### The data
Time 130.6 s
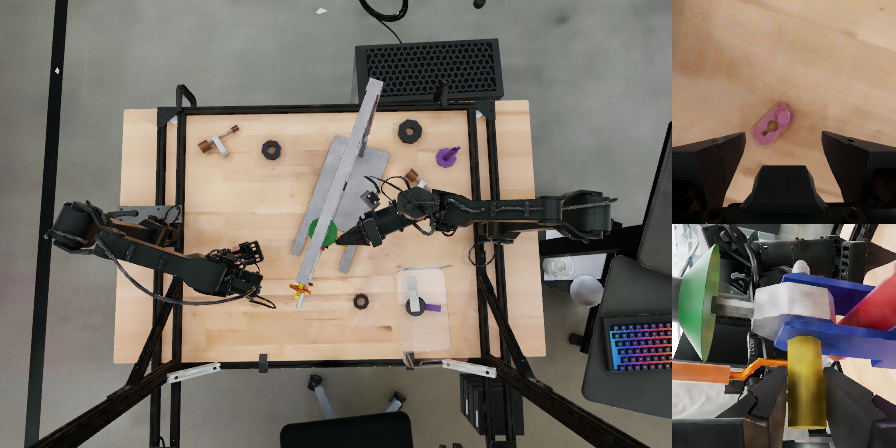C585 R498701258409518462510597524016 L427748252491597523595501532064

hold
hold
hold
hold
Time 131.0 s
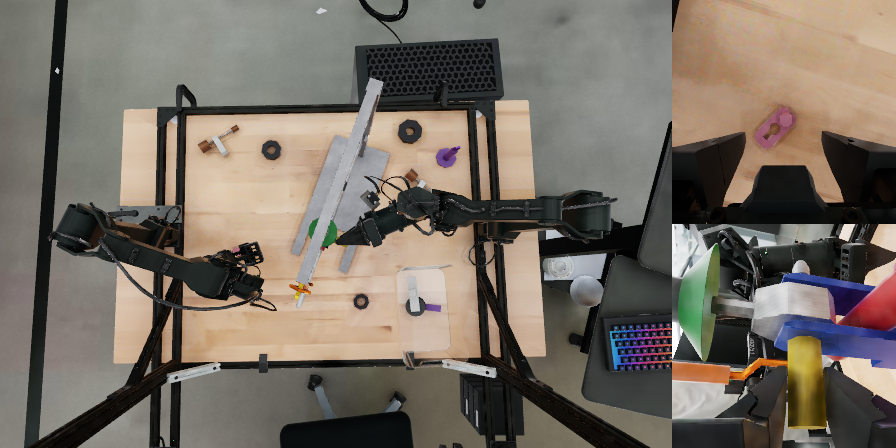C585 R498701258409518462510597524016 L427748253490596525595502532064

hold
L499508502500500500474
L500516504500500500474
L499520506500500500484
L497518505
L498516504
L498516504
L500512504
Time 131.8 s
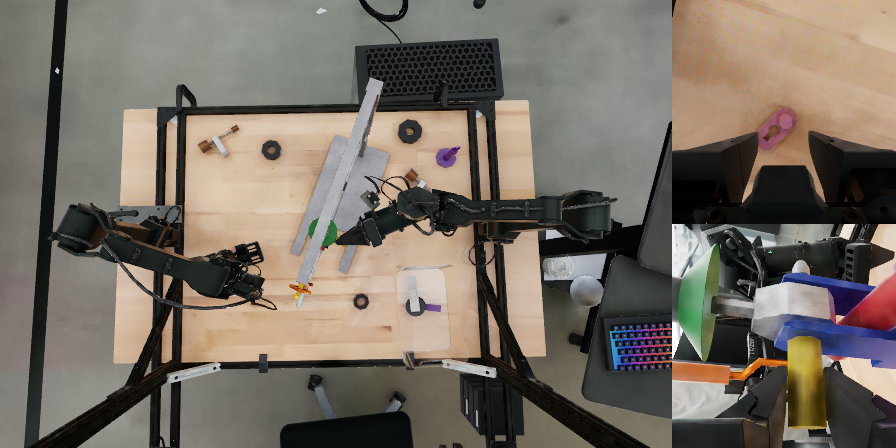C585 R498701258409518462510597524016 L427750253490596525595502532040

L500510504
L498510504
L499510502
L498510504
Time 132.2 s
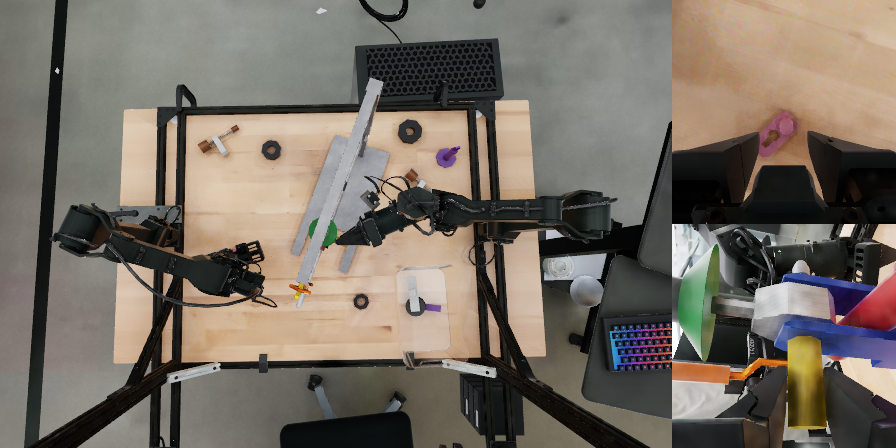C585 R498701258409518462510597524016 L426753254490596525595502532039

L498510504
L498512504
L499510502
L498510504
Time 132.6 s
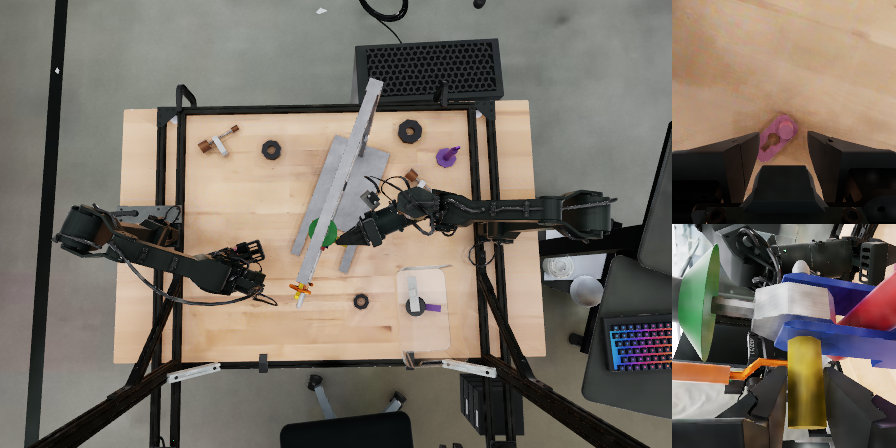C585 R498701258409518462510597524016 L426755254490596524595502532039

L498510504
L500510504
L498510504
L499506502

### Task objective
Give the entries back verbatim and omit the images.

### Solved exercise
Time 130.6 s
C585 R498701258409518462510597524016 L427748252491597523595501532064

hold
hold
hold
hold
Time 131.0 s
C585 R498701258409518462510597524016 L427748253490596525595502532064

hold
L499508502500500500474
L500516504500500500474
L499520506500500500484
L497518505
L498516504
L498516504
L500512504
Time 131.8 s
C585 R498701258409518462510597524016 L427750253490596525595502532040

L500510504
L498510504
L499510502
L498510504
Time 132.2 s
C585 R498701258409518462510597524016 L426753254490596525595502532039

L498510504
L498512504
L499510502
L498510504
Time 132.6 s
C585 R498701258409518462510597524016 L426755254490596524595502532039

L498510504
L500510504
L498510504
L499506502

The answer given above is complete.